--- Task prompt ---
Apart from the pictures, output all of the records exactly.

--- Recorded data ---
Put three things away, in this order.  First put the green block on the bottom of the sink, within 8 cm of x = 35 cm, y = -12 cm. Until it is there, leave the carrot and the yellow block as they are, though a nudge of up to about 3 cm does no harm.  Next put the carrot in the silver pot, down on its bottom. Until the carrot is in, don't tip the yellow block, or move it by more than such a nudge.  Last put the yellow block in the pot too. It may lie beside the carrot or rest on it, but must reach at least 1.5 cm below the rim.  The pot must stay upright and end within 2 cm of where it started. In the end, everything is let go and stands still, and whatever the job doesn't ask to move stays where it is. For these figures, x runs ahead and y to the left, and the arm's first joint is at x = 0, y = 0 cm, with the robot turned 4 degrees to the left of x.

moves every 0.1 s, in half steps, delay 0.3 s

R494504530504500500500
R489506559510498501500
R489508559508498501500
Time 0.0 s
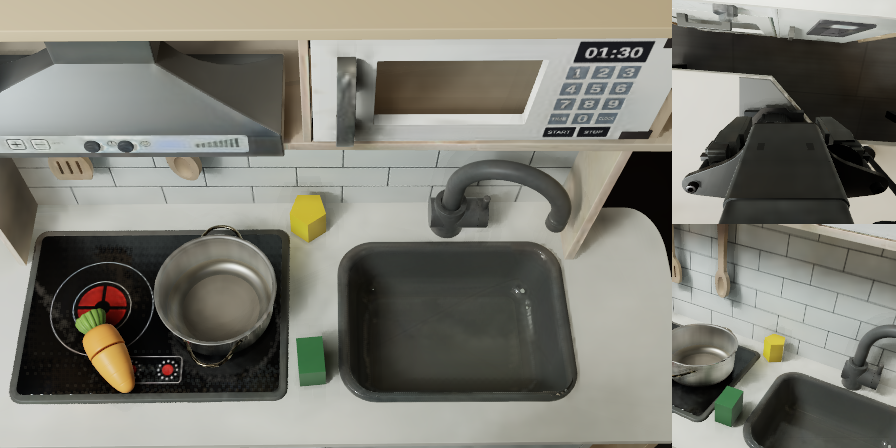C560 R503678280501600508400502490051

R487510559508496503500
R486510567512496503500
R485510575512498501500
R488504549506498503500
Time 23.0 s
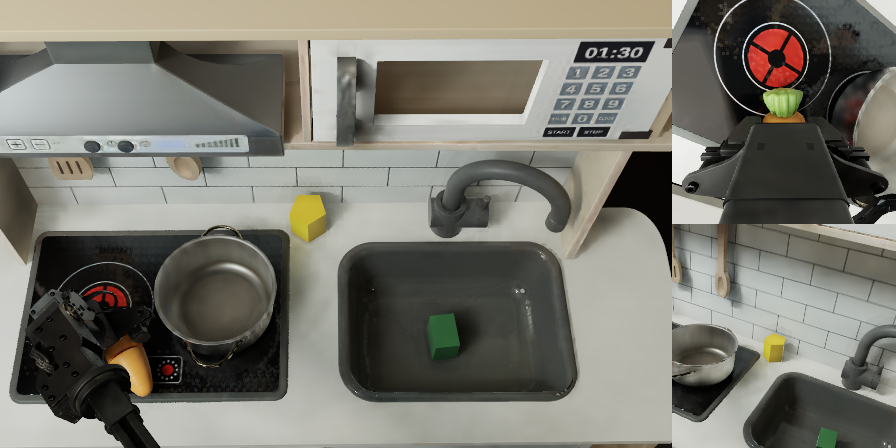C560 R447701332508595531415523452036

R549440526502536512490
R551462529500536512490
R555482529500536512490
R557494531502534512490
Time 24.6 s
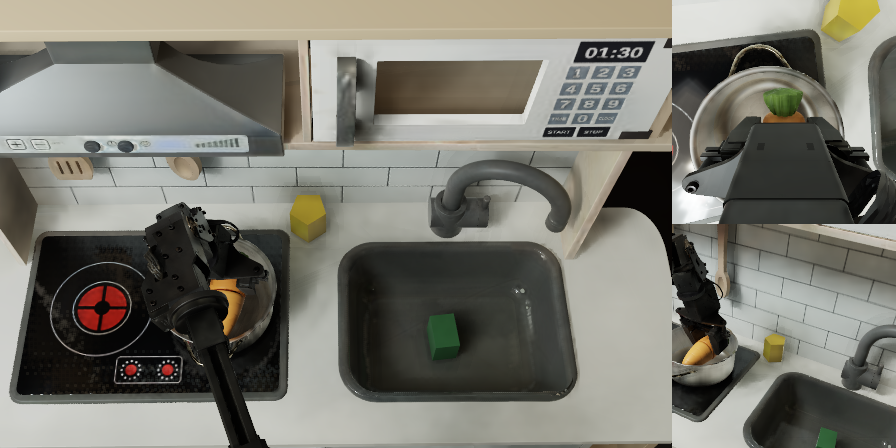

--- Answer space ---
Put three things away, in this order.  First put the green block on the bottom of the sink, within 8 cm of x = 35 cm, y = -12 cm. Until it is there, leave the carrot and the yellow block as they are, though a nudge of up to about 3 cm does no harm.  Next put the carrot in the silver pot, down on its bottom. Until the carrot is in, don't tip the yellow block, or move it by more than such a nudge.  Last put the yellow block in the pot too. It may lie beside the carrot or rest on it, but must reach at least 1.5 cm below the rim.  The pot must stay upright and end within 2 cm of where it started. In the end, everything is let go and stands still, and whatever the job doesn't ask to move stays where it is. For these figures, x runs ahead and y to the left, and the arm's first joint is at x = 0, y = 0 cm, with the robot turned 4 degrees to the left of x.

moves every 0.1 s, in half steps, delay 0.3 s

R494504530504500500500
R489506559510498501500
R489508559508498501500
Time 0.0 s
C560 R503678280501600508400502490051

R487510559508496503500
R486510567512496503500
R485510575512498501500
R488504549506498503500
Time 23.0 s
C560 R447701332508595531415523452036

R549440526502536512490
R551462529500536512490
R555482529500536512490
R557494531502534512490
Time 24.6 s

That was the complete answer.